Hal ini disampaikan Kadis Pendidikan dan Kebudayaan Kota Kupang, Dumul Djami kepada VN, di ruang kerjanya, Selasa (4/8).

 

 
Hal ini dikarenakan Kota Kupang saat ini dalam tahap menuju zona hijau. Pasalnya, seluruh pasien positif Covid-19 sudah dinyatakan sembuh.

 

 

Kajian mengaktifkan kembali KBM di sekolah dipandang penting karena belajar dari rumah (BDR) yang diterapkan selama ini memiliki banyak kelemahan.

 

 

Adapun beberapa kelemahan itu, sebut dia, kelemahan orang tua dalam menerima anak dan mendampingi anak belajar dari rumah, kesiapan guru dan siswa, masih belum banyak guru yang dapat menguasai IT, keterbatasan HP Android yang dimiliki oleh orangtua dan siswa, ketiadaan pulsa paket data para siswa.

 

 

Oleh karena itu, pilihan yang paling tepat adalah kembali melaksanakan proses belajar mengajar di sekolah.

 

 

“Untuk memulai semua ini maka langkah awal yang paling tepat adalah membuat suatu kajian.
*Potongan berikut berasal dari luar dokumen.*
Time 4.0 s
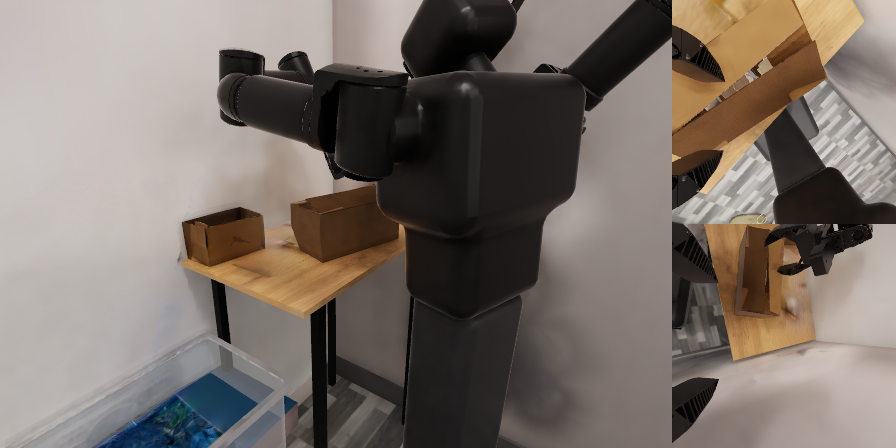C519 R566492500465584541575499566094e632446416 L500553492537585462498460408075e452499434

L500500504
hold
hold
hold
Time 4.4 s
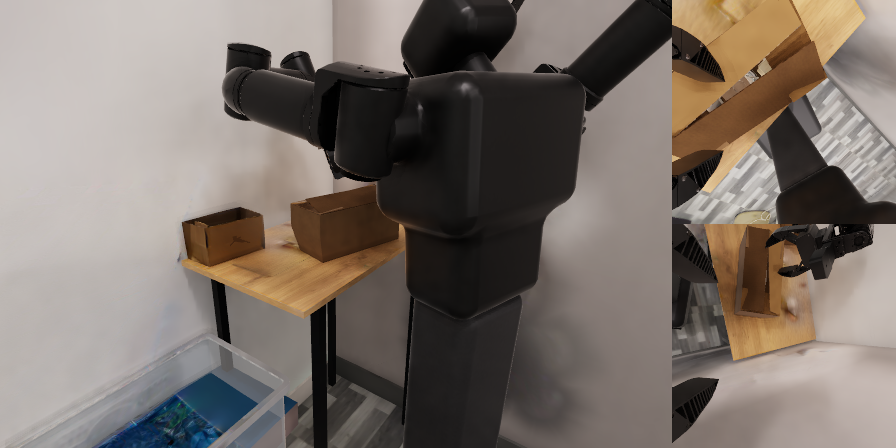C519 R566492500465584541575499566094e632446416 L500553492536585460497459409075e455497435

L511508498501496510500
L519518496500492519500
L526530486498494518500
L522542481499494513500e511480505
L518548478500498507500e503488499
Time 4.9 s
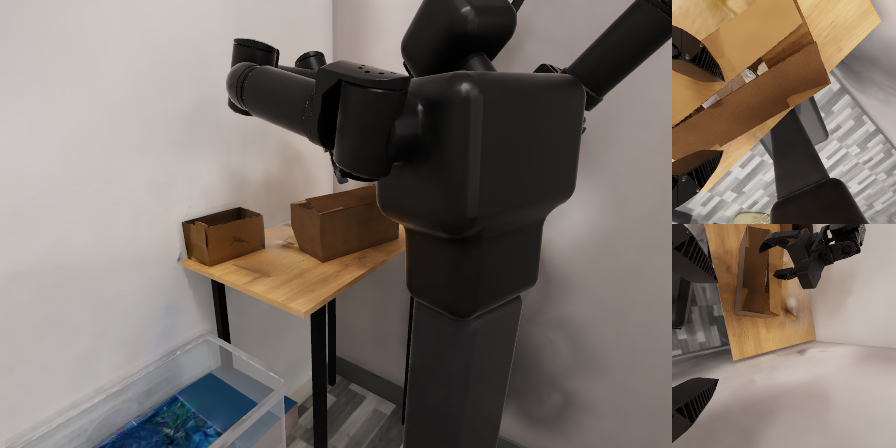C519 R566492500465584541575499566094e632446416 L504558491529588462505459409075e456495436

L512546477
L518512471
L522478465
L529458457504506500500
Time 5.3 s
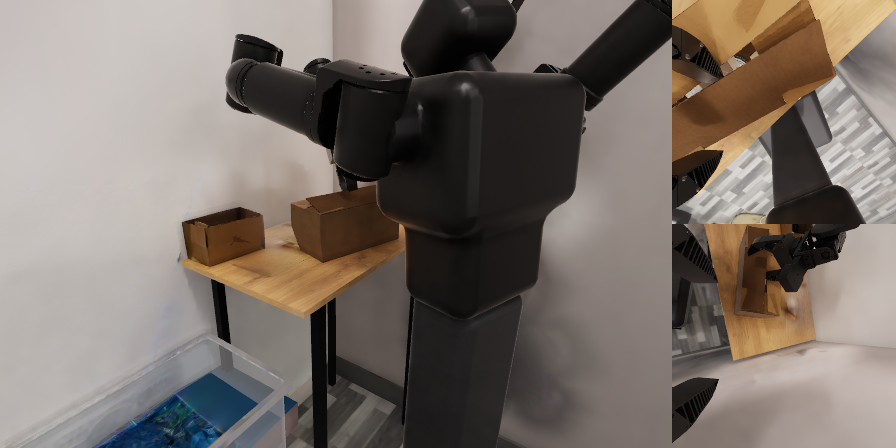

Dari kajian itu kita sampaikan kepada Bapak Wali Kota Kupang untuk meminta persetujuan agar kita kembali melaksanakan proses belajar mengajar di sekolah namun tentunya dengan protokol kesehatan yang dijalankan secara ketat. Setelah itu melalui sekolah kita melakukan pendekatan dengan orang tua untuk meminta menandatangani surat pernyataan bahwa anaknya itu akan kembali berproses sekolah dan pernyataan itu yang akan di upload ke Dapodik,” jelas Dumul.

 

 

Apabila proses kegiatan belajar mengajar kembali di sekolah, maka dinas pendidikan akan membuat pedoman dalam pelaksanaan proses belajar-mengajar. Salah satu pedoman tersebut mengatur tentang pembatasan jam mengajar dan pembagian shift masuk sekolah.

 

 
“Kita akan membagi dalam shift, misalnya satu kelas adalah 36 orang maka shift pertama 18 orang dan shift kedua 18 orang.¬†Shift pertama masuk setelah itu pulang, satu jam kemudian baru shift keduanya masuk. Ada jeda satu jam untuk shift pagi dan shift siang, sehingga bagi mereka yang masuk di shift pagi tidak akan bertemu dengan mereka yang masuk di shif siang. Hal ini untuk menghindari penumpukkan siswa dalam jumlah yang banyak,” tambahnya. (Yan/ol)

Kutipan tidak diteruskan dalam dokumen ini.